Frequently bought together is one output format of a recommendation engine. The engine analyzes co-purchase data and shows it in a specific widget format. Dropr lets you define those relationships manually rather than waiting for transaction volume to discover them — which produces better recommendations for stores without massive order histories, and gives you full control over what gets shown.
Will a recommendation engine slow down my Shopify store?

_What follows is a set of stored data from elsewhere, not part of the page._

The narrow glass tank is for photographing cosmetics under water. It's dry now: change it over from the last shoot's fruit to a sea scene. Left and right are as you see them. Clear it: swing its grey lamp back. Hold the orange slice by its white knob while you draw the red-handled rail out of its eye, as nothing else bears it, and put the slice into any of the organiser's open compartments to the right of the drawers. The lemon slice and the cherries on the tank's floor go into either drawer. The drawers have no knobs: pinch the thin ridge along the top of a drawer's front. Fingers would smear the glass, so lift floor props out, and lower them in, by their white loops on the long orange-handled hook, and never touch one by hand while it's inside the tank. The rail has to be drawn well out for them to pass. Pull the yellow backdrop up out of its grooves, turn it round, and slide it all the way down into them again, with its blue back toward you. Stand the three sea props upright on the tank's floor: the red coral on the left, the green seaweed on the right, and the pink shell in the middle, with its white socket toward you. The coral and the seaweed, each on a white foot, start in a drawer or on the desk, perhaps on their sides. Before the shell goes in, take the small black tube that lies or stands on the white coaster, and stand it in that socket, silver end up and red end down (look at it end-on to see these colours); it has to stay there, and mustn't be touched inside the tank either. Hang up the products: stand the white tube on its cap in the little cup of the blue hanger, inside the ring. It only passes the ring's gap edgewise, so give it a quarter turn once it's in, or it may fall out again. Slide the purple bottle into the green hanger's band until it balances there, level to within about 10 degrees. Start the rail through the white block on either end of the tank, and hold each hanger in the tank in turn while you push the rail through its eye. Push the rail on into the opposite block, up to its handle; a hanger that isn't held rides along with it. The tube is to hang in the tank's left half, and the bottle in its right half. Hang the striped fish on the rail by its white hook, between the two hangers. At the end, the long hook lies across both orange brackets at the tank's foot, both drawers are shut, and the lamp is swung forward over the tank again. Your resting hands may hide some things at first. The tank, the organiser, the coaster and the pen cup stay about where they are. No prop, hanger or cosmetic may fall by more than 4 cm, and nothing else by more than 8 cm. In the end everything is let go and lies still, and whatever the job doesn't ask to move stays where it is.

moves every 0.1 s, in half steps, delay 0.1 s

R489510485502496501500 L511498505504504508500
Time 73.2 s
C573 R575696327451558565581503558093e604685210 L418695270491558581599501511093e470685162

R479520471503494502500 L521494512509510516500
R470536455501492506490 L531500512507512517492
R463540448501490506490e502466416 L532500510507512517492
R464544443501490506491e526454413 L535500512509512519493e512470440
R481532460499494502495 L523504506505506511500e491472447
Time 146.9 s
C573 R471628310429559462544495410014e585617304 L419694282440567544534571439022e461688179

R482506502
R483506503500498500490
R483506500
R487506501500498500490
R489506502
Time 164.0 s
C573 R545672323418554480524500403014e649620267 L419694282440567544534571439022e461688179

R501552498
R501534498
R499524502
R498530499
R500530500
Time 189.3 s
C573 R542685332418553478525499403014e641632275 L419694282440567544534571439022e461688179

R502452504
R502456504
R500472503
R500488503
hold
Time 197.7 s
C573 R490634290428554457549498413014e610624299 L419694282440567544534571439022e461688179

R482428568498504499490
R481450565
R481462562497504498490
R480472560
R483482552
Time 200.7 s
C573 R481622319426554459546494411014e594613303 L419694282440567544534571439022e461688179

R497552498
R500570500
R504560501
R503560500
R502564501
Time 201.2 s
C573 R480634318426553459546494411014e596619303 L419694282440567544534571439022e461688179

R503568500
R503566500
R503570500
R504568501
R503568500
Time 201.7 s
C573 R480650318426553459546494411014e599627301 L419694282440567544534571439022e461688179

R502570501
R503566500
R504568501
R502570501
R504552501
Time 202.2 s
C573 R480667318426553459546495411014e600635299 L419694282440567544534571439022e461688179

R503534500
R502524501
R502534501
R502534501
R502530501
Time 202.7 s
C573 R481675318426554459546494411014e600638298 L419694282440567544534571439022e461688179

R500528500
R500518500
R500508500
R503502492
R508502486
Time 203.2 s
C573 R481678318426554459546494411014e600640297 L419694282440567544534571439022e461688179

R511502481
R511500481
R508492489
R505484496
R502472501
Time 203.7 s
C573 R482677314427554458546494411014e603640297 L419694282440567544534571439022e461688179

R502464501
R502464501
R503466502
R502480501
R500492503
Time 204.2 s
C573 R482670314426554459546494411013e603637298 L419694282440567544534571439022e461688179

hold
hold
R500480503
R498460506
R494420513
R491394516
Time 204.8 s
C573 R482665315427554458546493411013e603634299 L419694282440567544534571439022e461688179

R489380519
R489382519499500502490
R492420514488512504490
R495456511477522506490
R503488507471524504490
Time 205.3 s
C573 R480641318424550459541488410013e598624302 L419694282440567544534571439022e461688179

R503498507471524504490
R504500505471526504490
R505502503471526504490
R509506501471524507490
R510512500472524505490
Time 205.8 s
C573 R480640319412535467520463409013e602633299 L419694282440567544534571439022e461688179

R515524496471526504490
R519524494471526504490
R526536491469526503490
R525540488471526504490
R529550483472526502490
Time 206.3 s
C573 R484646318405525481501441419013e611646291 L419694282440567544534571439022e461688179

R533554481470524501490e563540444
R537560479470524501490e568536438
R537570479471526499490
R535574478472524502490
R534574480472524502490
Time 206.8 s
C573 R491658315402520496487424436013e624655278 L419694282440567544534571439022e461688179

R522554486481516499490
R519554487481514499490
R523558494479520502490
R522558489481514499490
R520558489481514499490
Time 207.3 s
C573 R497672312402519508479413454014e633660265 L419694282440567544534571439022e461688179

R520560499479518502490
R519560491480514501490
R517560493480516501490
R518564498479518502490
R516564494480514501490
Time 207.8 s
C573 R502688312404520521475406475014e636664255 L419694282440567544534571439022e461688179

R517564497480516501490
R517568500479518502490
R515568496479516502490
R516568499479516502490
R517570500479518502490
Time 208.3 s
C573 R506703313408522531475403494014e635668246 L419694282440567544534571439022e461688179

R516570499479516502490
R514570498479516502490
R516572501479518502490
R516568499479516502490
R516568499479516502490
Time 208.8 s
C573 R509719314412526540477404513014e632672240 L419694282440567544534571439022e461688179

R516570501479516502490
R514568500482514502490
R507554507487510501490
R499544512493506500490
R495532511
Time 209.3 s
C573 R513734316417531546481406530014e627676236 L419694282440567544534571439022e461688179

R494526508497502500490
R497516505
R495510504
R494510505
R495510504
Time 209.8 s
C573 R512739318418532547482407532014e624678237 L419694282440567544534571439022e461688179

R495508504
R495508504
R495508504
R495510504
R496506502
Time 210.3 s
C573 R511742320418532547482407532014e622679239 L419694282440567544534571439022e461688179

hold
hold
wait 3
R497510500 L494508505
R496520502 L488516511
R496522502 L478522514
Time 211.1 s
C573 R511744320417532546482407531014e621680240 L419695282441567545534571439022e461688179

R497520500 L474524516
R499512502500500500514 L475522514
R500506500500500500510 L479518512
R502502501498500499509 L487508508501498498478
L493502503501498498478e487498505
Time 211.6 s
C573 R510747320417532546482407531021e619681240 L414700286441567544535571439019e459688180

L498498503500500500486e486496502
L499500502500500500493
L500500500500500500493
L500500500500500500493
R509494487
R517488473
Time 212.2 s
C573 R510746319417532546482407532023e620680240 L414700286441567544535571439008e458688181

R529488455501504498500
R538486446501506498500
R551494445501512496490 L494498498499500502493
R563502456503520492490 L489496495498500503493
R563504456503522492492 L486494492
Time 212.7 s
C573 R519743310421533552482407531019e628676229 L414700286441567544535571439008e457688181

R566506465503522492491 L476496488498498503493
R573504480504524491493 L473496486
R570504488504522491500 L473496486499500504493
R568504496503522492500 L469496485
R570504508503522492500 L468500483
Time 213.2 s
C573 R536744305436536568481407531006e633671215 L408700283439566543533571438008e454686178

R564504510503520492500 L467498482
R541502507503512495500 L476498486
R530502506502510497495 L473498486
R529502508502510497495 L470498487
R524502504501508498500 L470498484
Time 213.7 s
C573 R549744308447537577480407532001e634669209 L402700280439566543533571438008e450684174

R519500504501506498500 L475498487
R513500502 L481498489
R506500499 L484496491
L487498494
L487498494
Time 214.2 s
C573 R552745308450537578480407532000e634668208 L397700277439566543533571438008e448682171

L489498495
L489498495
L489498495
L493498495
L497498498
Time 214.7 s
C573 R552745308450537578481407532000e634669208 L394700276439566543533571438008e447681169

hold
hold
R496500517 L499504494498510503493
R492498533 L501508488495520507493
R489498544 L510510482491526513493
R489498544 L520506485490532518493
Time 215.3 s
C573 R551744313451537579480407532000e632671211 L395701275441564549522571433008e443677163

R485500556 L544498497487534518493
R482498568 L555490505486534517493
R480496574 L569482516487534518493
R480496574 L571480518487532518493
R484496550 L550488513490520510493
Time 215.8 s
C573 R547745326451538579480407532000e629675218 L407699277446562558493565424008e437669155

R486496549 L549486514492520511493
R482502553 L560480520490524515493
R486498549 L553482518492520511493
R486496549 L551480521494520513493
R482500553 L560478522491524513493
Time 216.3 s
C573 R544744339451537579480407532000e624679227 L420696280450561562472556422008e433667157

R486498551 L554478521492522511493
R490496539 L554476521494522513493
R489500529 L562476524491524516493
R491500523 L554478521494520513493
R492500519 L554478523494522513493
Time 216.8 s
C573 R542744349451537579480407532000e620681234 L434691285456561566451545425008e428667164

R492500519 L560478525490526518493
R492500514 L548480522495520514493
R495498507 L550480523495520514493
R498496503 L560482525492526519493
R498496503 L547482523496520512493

A well-built one should not. Properly implemented recommendation widgets load asynchronously, which means they do not block your page from rendering. Your main content loads first; the widget populates after. This architecture keeps your Core Web Vitals clean. Dropr's widgets are built with this in mind and do not add measurable load time to product or cart pages.
The Bottom Line
A product recommendation engine is valuable for Shopify stores, but the right level of complexity depends entirely on your traffic volume and catalog size. For most merchants — those with under 10,000 monthly visitors or under 100 SKUs — a rules-based system with clean manual pairings will generate more revenue than an over-engineered AI system running on insufficient data.
Start simple. Set up five product pairings based on what you know your customers want together. Measure the add-on rate and revenue attribution after 30 days. Let the data tell you whether you need more sophistication. In most cases, you'll find that straightforward rules — configured by a merchant who knows their catalog — outperform the algorithm for a long time.